Pringsewu, Orasipubliknews.co.id – Sidang sengit perkara Perbuatan Melawan Hukum (PMH) di Pengadilan Negeri Kota Agung memasuki babak krusial. Dalam agenda pembuktian yang digelar Selasa (21/7), Tim Kuasa Hukum LBH Ansor Pringsewu sukses membuat dua saksi penggugat limbung dengan serangkaian pertanyaan kritis!
“Apakah Anda melihat sendiri proses pembayaran?” “Apakah Anda hadir saat penandatanganan?” Pertanyaan-pertanyaan tajam ini dilontarkan langsung oleh Alvi Aprian, S.H kepada saksi penggugat. Hasilnya? Sejumlah pertanyaan tak mampu dijawab dengan tegas oleh para saksi!

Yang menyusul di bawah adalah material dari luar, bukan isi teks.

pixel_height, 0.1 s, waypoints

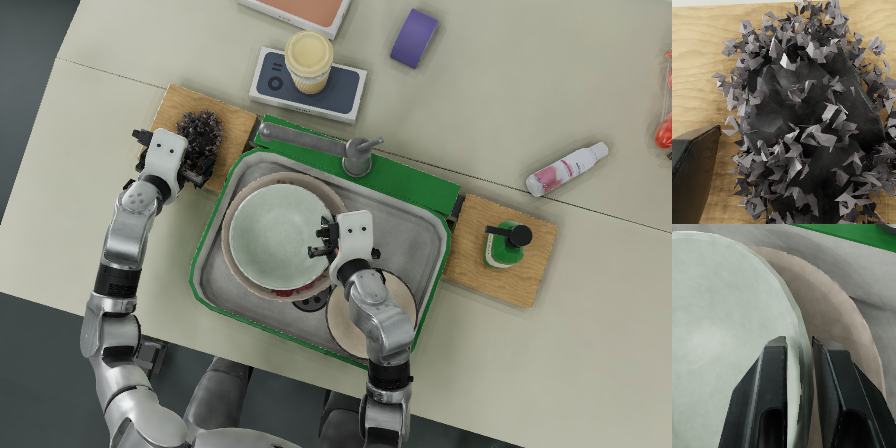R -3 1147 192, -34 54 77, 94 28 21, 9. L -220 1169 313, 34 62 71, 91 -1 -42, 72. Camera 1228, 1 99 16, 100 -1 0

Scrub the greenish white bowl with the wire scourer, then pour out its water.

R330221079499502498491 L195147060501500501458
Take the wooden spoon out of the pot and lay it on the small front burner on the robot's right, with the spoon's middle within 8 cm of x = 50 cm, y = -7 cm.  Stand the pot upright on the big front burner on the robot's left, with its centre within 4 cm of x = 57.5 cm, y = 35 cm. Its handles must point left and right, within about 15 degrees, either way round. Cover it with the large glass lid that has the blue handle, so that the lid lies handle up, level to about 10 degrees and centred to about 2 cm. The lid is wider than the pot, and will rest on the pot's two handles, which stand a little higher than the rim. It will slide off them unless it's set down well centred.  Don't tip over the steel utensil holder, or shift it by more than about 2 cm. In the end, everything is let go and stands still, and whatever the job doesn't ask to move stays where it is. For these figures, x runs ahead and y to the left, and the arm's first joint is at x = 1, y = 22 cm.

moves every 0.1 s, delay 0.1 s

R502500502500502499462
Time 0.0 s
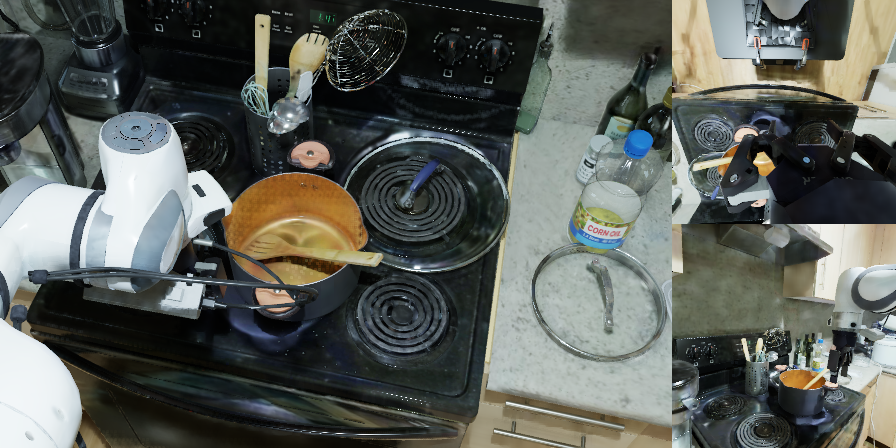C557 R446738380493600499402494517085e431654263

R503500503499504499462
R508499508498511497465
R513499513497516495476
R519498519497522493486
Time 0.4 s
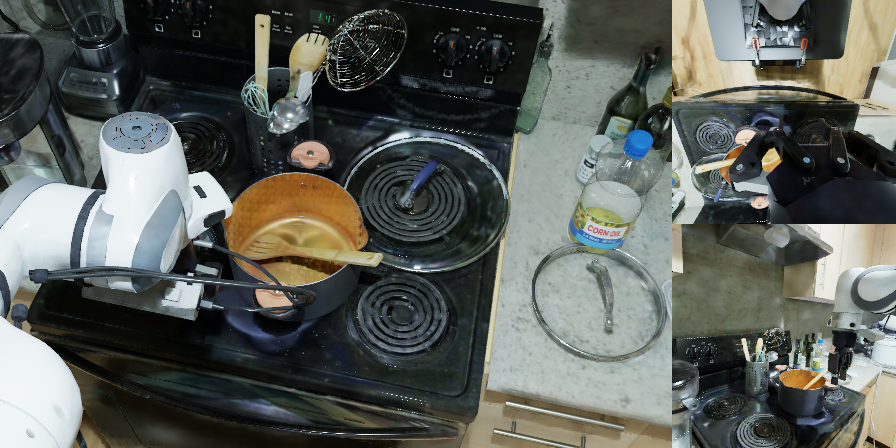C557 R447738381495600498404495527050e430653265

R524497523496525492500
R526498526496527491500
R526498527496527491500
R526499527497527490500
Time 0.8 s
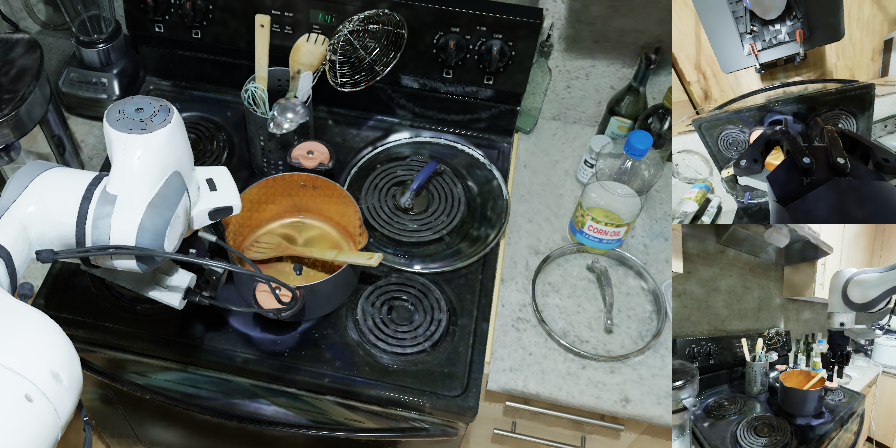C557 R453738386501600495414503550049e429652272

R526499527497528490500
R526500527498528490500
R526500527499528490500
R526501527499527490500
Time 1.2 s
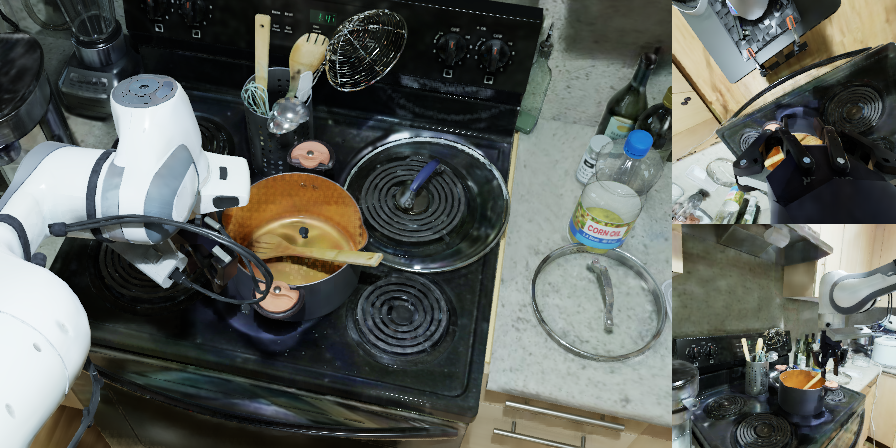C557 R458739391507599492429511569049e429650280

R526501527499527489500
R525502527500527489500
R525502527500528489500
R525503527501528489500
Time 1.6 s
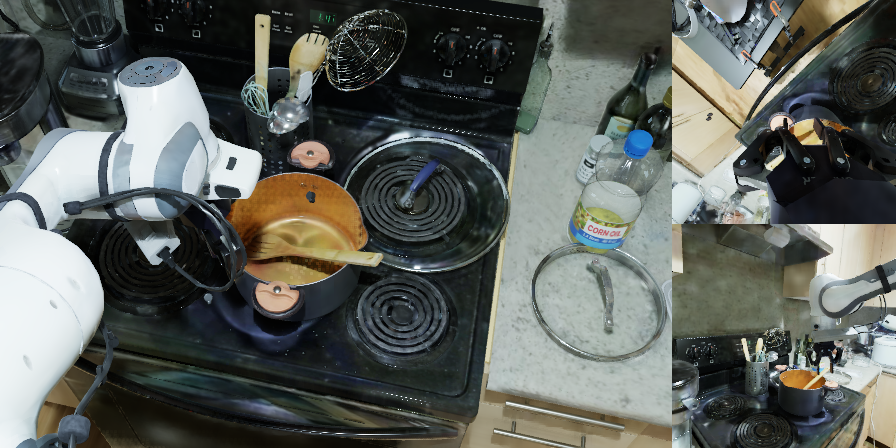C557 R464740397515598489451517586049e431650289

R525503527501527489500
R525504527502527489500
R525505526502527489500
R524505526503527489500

Tim Kuasa Hukum LBH Ansor Pringsewu mengguncang persidangan dengan dalil mengejutkan. Menurut mereka, hubungan hukum yang terjadi antara para pihak BUKAN transaksi jual beli tanah seperti yang didalilkan penggugat, melainkan UTANG PIUTANG!
“Oleh karena itu, dasar hukum pembuatan Akta Jual Beli (AJB) beserta rangkaian proses setelahnya perlu diuji secara menyeluruh berdasarkan fakta persidangan,” tegas Alvi Aprian, S.H usai persidangan.
Tak main-main, pihak tergugat yang diwakili LBH Ansor Pringsewu menyerahkan DELAPAN alat bukti tertulis sebagai amunisi pembelaan. Seluruh dokumen ini telah diterima majelis hakim dan akan diperiksa sesuai mekanisme hukum acara perdata.
Tim Kuasa Hukum mengacu pada ketentuan hukum pembuktian yang tertuang dalam Pasal 1865 KUHPerdata dan Pasal 163 HIR. Kedua pasal ini mewajibkan setiap pihak yang mendalilkan sesuatu untuk membuktikannya.
“Pembuktian tidak hanya menyangkut keberadaan dokumen, tetapi juga harus didukung oleh fakta-fakta yang dapat dipertanggungjawabkan secara hukum,” ujar Alvi Aprian, S.H.
“Jika majelis hakim berkesimpulan dasar hukum AJB tidak terbukti atau tidak sah, maka sertifikat yang terbit dari AJB tersebut otomatis gugur!” tegasnya memberikan analisis hukum yang menohok.
Majelis Hakim Tetapkan Sidang Berikutnya: 4 Agustus 2026
Agenda selanjutnya adalah pemeriksaan saksi dari pihak tergugat. Tim LBH Ansor Pringsewu menyatakan siap menghadirkan saksi-saksi yang mengetahui langsung fakta-fakta pokok sengketa.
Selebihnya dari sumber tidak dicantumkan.